SASCO Def.’s Objection to Equity/Debt Def.’s Mot. ¶ 1 (In Re Lehman Bros. Holdings, Inc., et al, No. 08-13555 (S.D.N.Y. filed Sept. 14, 2011)).   On October 19, 2011, the bankruptcy court approved the $90 million settlement, apparently overruling the SASCO executives’ objections.  Nick Brown, Judge OKs Insurance Payout to Settle Lehman Case, REUTERS, Oct. 19, 2011.  Notably, however, the bankruptcy court’s order modifying the automatic stay to permit payment of the LBHI settlement specifically states that the parties to the insurance policies reserve all rights and defenses with respect to the policies, preserving any coverage issues for separate resolution.

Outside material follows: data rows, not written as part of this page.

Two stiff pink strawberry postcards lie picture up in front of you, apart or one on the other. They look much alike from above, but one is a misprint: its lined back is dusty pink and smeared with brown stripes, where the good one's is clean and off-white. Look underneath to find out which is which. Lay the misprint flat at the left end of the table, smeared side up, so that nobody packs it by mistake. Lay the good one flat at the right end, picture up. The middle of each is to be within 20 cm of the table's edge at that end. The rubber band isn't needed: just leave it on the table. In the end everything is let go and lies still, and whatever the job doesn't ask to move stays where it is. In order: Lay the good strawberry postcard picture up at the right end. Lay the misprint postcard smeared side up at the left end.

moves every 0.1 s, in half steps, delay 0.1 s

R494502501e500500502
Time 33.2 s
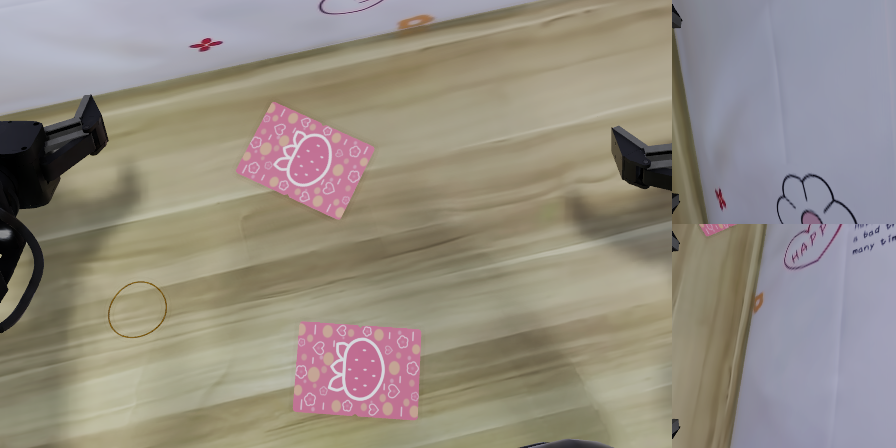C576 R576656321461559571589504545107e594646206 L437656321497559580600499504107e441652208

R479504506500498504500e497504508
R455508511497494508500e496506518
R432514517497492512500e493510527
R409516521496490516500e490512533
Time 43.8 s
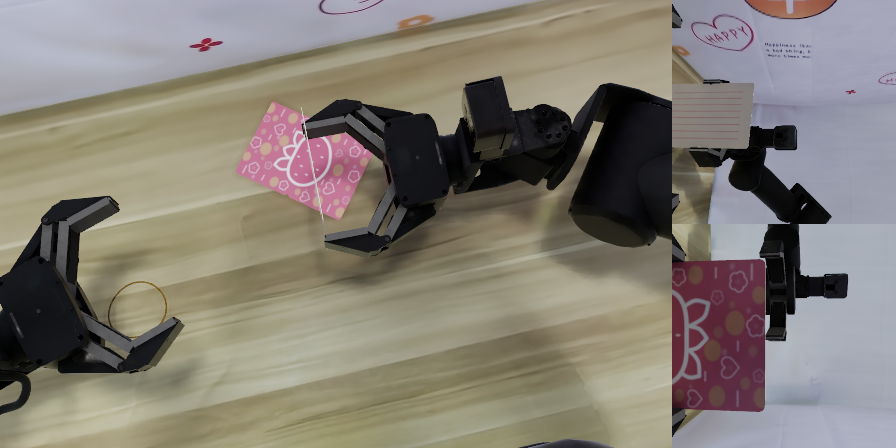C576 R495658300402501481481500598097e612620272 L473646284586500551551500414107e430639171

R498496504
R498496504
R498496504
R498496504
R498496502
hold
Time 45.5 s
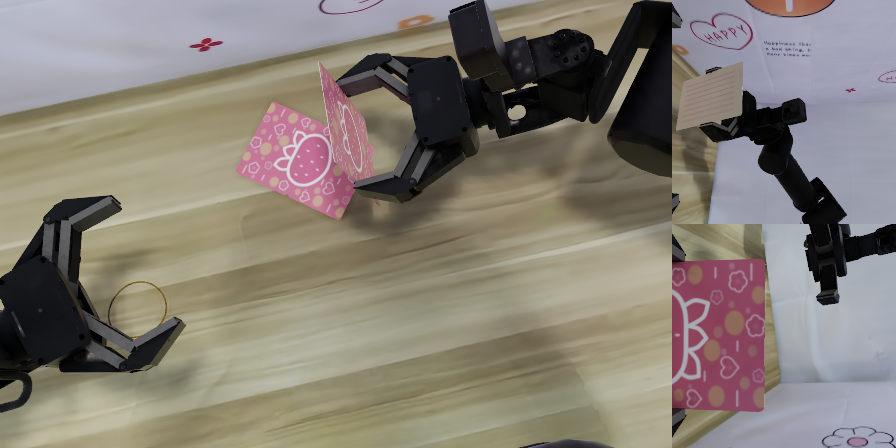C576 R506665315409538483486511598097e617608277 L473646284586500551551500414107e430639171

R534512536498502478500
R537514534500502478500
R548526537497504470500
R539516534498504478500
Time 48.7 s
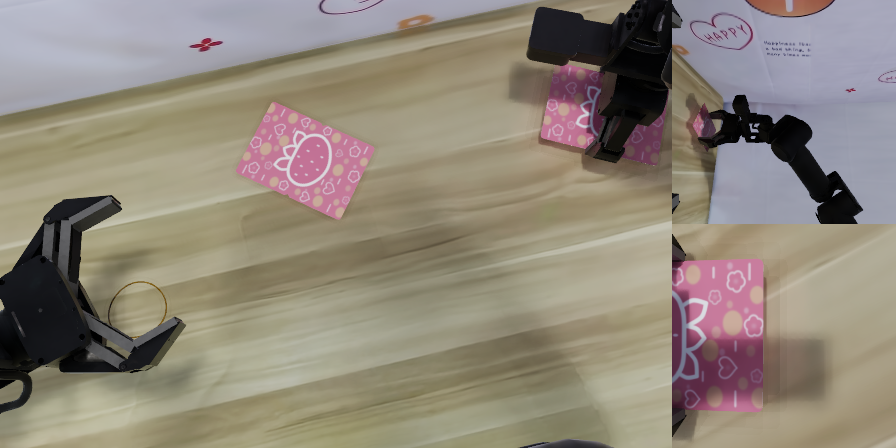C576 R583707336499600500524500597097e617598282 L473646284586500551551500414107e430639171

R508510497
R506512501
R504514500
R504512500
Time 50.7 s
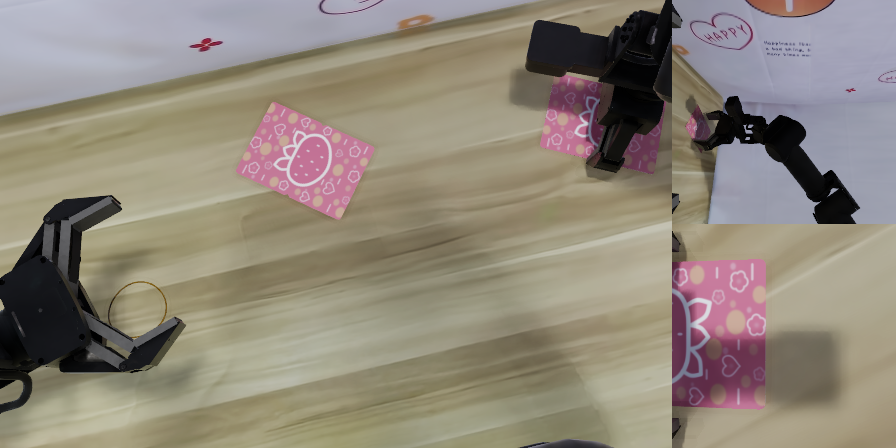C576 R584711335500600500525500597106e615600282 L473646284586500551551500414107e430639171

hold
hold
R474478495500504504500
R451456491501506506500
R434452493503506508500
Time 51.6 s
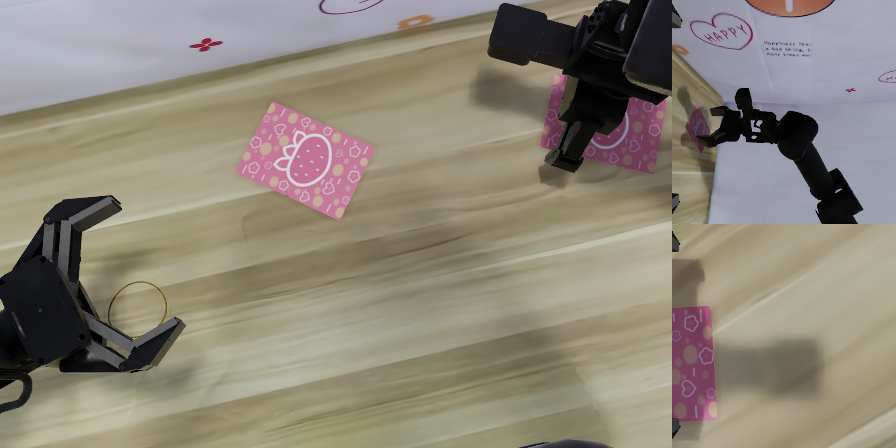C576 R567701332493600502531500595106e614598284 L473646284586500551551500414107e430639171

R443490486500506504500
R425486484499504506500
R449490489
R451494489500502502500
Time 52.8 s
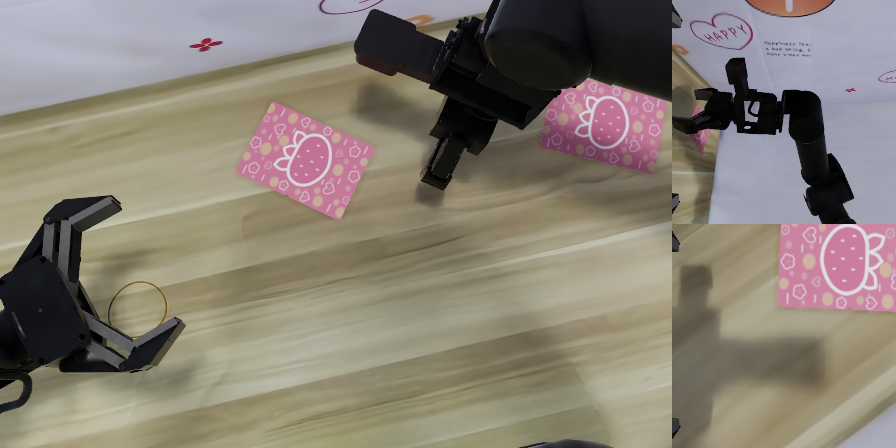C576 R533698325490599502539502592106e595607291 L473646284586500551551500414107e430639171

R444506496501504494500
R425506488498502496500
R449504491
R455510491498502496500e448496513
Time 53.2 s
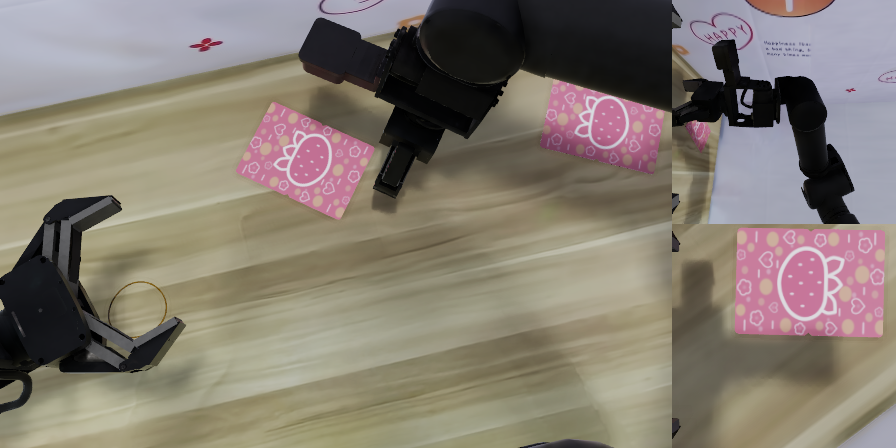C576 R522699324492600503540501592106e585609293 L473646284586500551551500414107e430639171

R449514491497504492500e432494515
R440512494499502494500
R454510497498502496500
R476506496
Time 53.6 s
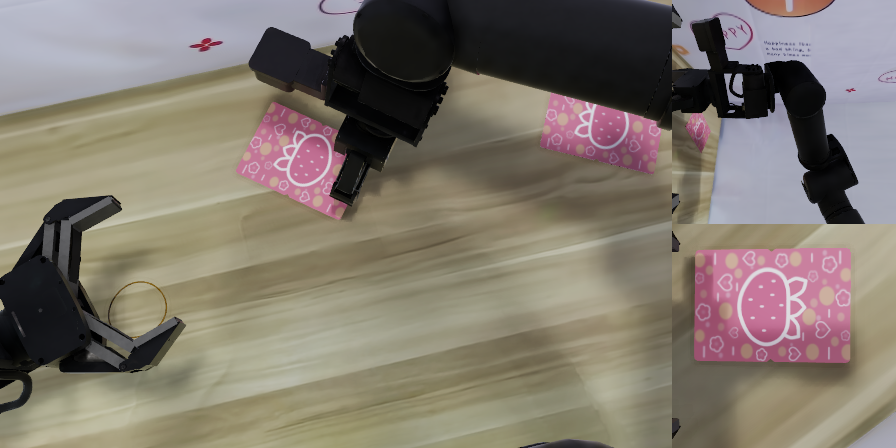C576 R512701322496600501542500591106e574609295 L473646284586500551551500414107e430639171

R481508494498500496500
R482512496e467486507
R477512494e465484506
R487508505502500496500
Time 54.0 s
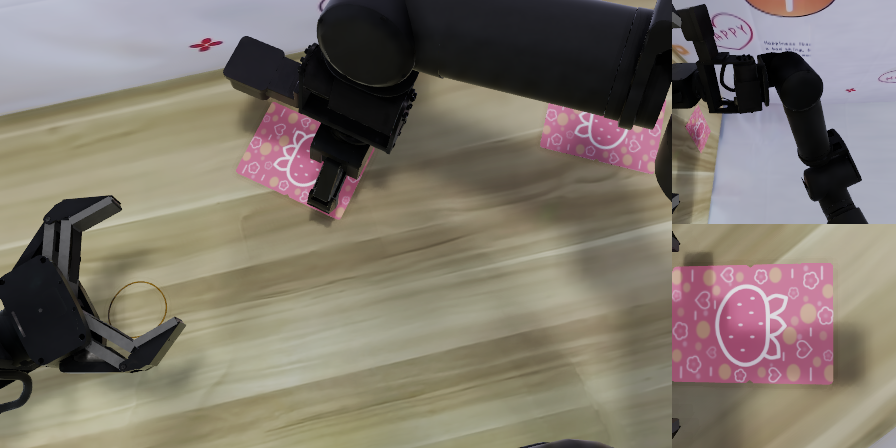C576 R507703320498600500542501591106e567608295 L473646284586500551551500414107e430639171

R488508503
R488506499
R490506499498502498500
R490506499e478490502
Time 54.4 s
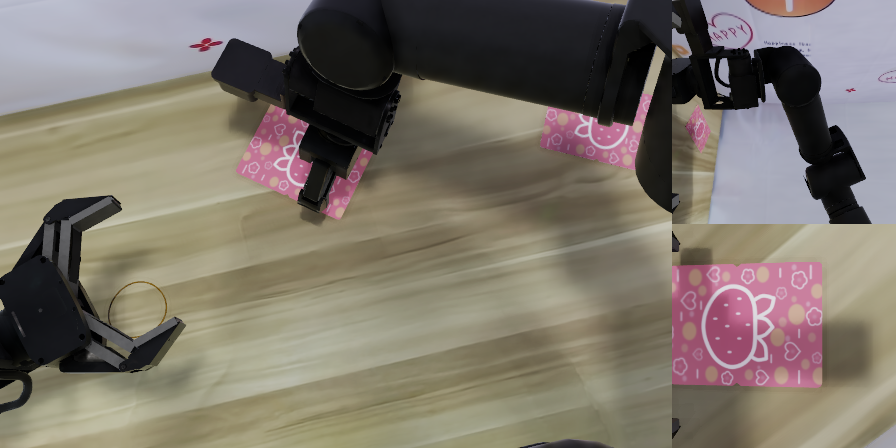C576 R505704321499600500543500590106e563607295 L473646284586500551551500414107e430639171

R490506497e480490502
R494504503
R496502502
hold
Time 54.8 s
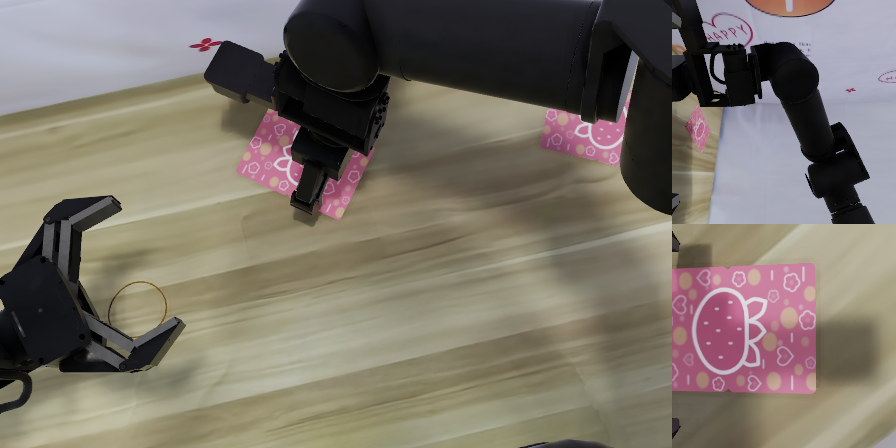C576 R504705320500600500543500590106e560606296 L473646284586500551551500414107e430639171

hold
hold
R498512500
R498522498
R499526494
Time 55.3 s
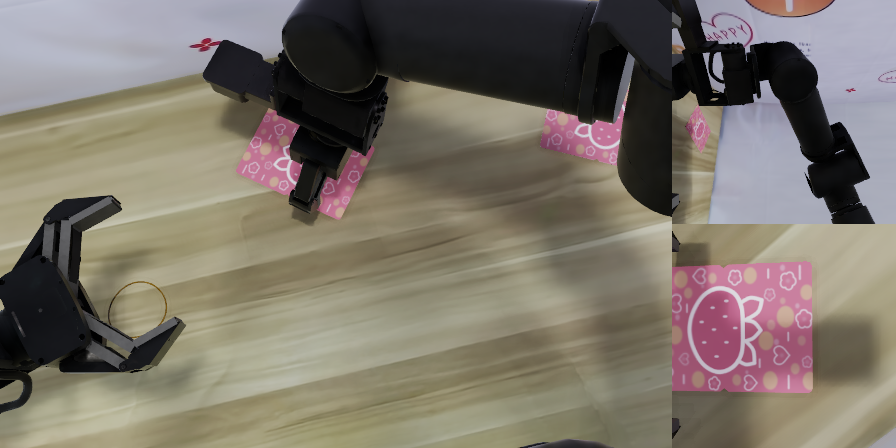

Although the outcome may seem inequitable, there may be no real alternatives.  Any “equitable” allocation of policy proceeds would undoubtedly leave individual insureds with a share of the insurance that is woefully inadequate to resolve pending and future claims.  Particularly where the interests of various defendant groups are not aligned, the early settlements may be funded, leaving remaining claims uninsured once the policies are eroded.  As a practical matter, the exhaustion of insurance tends to impact the longevity of remaining civil claims.  If there is no viable payor, the claims may be abandoned.  Individual insureds who face potential exposure for claims brought by the SEC or DOJ, on the other hand, have very real concerns about preserving policy limits for defense costs in those proceedings.  And the absence of remaining insurance money rarely impacts the prosecution of governmental investigations and enforcement actions.  Although not a solution for catastrophic claims, where damages far exceed the available insurance, obtaining separate policies for various classes of D&Os, including separate Side A-only coverage, or priority of payment provisions may mitigate against some of these concerns by specifically reserving coverage for individual D&Os.  See In re Enron Corp., Case No. 01-16034 (Bankr. S.D.N.Y. Apr. 11, 2002) [Docket No. 3278] (holding that priority of payment provision was an enforceable contractual right).